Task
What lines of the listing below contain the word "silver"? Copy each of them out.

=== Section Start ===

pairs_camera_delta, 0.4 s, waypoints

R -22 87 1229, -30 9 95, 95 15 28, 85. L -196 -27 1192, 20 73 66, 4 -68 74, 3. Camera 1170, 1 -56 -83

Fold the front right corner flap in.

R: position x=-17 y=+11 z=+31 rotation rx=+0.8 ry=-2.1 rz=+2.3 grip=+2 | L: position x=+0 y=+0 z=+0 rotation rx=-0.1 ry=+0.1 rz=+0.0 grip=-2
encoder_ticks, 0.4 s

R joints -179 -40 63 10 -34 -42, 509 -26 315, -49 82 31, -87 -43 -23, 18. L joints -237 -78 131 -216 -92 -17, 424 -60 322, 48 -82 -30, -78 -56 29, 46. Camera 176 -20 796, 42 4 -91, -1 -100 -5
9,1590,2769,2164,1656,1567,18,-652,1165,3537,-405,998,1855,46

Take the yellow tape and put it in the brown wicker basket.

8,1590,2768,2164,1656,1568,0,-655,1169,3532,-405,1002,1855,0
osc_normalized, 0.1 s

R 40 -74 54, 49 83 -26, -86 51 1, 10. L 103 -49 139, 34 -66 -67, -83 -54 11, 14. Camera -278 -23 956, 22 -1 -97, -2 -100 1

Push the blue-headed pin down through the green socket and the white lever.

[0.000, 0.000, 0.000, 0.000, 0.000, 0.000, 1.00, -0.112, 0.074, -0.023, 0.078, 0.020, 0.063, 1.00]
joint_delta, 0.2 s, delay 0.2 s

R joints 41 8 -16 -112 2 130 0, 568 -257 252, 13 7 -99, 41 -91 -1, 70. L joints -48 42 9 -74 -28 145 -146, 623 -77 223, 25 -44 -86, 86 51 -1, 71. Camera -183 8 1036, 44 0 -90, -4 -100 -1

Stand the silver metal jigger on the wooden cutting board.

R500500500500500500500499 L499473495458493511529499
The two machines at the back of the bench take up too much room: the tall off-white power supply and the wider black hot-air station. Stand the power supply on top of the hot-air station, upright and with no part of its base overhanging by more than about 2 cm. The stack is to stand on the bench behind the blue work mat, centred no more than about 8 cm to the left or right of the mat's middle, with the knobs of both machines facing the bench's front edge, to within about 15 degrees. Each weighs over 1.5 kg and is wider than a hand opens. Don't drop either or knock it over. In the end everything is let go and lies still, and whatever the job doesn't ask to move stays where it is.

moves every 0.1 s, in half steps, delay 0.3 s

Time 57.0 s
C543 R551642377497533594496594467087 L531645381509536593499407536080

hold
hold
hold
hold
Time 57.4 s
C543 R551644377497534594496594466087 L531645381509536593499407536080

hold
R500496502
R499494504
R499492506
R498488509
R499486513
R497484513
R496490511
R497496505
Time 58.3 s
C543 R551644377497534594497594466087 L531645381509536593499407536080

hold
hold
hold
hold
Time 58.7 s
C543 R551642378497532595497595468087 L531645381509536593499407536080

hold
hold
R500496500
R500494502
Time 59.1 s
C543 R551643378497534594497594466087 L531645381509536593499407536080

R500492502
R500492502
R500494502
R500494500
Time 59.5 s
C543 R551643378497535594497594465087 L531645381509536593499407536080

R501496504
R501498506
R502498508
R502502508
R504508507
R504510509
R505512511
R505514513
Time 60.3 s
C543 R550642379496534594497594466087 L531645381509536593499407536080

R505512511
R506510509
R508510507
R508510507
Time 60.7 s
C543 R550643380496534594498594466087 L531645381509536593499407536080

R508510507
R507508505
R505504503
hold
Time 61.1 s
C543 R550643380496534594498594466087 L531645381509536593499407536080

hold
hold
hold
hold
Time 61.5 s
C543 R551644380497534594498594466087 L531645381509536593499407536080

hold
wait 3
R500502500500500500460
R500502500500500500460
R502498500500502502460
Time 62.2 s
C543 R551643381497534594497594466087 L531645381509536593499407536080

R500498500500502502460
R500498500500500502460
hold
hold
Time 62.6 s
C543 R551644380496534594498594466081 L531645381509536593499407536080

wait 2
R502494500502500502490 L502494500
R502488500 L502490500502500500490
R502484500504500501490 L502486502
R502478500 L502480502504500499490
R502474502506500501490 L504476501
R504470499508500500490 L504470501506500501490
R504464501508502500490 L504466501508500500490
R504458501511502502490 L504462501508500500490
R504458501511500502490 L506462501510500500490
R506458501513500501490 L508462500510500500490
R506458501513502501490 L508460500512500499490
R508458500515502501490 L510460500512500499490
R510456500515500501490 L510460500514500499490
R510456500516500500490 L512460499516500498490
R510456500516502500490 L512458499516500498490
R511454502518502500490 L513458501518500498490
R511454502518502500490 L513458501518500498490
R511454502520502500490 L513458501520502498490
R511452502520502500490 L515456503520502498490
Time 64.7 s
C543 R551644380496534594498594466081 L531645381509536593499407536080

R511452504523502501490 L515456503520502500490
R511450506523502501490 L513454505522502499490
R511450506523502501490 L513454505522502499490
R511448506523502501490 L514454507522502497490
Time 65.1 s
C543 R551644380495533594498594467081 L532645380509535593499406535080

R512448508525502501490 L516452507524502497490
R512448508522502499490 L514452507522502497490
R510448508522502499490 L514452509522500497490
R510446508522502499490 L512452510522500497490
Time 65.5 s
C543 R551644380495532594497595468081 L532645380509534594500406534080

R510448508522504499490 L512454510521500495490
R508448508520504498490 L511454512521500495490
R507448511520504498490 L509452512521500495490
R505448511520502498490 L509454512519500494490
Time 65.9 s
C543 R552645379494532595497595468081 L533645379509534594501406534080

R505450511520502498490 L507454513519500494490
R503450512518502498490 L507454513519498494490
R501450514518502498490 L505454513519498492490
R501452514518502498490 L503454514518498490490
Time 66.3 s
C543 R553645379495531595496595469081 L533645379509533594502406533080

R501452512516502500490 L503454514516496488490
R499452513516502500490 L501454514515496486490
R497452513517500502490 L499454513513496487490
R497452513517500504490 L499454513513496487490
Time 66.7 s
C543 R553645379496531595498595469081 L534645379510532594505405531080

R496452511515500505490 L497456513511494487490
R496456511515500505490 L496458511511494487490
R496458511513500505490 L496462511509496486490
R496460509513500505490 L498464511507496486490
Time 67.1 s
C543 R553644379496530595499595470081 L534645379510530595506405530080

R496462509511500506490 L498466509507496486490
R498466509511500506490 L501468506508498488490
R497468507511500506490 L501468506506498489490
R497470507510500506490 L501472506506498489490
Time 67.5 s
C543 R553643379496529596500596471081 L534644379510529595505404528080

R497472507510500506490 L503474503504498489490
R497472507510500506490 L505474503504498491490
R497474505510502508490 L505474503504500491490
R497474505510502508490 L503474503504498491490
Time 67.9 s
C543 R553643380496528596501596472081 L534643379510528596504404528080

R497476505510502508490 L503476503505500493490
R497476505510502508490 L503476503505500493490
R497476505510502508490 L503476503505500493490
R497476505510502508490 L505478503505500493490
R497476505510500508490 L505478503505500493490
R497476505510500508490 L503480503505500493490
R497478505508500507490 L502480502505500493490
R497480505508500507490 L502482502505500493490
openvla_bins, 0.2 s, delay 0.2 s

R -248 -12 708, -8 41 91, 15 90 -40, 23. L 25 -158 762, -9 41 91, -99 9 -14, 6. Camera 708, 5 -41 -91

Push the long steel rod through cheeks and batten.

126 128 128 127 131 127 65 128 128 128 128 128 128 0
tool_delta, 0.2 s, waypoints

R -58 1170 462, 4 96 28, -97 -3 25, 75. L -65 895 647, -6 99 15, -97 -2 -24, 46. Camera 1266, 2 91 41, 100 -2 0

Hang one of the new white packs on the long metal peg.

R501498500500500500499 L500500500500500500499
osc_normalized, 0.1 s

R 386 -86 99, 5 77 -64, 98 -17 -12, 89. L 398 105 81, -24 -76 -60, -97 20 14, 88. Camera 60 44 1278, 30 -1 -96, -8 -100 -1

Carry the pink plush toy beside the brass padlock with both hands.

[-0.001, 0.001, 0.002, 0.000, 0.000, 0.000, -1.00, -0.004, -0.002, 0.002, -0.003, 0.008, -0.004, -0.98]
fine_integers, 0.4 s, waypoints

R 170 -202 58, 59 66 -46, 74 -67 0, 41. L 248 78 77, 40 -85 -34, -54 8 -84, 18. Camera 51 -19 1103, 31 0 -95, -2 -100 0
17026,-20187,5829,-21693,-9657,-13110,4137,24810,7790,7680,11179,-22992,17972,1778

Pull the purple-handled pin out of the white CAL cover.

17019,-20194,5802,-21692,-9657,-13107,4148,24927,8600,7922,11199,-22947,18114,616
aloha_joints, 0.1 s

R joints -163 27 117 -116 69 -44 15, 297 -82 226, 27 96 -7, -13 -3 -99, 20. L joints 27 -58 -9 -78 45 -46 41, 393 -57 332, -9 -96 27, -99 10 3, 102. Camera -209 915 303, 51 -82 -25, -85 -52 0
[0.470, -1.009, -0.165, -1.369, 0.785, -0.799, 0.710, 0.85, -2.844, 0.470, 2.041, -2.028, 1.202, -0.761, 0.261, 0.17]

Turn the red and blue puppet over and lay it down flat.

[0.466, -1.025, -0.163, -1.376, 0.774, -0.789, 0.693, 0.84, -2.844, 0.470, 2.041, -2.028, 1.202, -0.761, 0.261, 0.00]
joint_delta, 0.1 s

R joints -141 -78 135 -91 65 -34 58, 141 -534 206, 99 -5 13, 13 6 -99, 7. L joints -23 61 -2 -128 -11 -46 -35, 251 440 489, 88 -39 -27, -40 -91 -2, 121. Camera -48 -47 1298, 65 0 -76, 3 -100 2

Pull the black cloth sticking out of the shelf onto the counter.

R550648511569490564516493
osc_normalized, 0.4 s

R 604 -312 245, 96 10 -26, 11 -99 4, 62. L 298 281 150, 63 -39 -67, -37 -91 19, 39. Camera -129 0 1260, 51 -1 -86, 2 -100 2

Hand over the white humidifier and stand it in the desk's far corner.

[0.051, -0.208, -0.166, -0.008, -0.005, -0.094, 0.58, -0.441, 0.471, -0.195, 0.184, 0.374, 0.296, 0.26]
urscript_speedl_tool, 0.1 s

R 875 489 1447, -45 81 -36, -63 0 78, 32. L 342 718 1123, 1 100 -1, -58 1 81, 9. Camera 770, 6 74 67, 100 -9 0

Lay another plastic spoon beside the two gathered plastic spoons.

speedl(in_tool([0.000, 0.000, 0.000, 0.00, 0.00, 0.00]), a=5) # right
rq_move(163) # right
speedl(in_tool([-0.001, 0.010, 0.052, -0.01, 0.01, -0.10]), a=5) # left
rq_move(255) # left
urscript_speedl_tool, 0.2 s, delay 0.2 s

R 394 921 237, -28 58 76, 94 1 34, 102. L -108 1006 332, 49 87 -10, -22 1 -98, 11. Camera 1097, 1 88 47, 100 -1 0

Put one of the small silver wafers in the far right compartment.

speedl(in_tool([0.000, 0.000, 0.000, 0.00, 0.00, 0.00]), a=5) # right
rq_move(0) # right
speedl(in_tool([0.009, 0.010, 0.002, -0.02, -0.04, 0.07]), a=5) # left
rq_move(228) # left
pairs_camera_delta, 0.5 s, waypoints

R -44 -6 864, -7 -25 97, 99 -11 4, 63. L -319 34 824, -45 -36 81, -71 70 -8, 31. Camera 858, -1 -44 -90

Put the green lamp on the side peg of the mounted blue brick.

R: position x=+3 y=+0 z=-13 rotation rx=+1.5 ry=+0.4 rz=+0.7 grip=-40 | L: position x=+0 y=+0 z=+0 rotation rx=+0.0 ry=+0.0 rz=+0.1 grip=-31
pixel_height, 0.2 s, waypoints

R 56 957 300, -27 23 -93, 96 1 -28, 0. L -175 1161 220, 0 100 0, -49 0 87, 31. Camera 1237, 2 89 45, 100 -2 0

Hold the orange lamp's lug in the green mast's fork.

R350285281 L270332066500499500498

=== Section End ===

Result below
Stand the silver metal jigger on the wooden cutting board.
Put one of the small silver wafers in the far right compartment.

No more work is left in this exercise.